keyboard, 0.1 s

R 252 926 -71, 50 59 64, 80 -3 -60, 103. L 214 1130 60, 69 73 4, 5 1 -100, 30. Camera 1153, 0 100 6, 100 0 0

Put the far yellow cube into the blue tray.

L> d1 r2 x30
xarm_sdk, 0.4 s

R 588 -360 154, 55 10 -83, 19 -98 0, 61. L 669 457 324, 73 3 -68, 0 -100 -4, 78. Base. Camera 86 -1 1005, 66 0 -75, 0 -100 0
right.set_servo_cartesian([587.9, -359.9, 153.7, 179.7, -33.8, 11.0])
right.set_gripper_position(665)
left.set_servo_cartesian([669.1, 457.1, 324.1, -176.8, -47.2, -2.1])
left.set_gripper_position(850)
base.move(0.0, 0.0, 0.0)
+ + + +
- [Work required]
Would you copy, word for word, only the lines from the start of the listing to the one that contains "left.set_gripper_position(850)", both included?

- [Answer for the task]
keyboard, 0.1 s

R 252 926 -71, 50 59 64, 80 -3 -60, 103. L 214 1130 60, 69 73 4, 5 1 -100, 30. Camera 1153, 0 100 6, 100 0 0

Put the far yellow cube into the blue tray.

L> d1 r2 x30
xarm_sdk, 0.4 s

R 588 -360 154, 55 10 -83, 19 -98 0, 61. L 669 457 324, 73 3 -68, 0 -100 -4, 78. Base. Camera 86 -1 1005, 66 0 -75, 0 -100 0
right.set_servo_cartesian([587.9, -359.9, 153.7, 179.7, -33.8, 11.0])
right.set_gripper_position(665)
left.set_servo_cartesian([669.1, 457.1, 324.1, -176.8, -47.2, -2.1])
left.set_gripper_position(850)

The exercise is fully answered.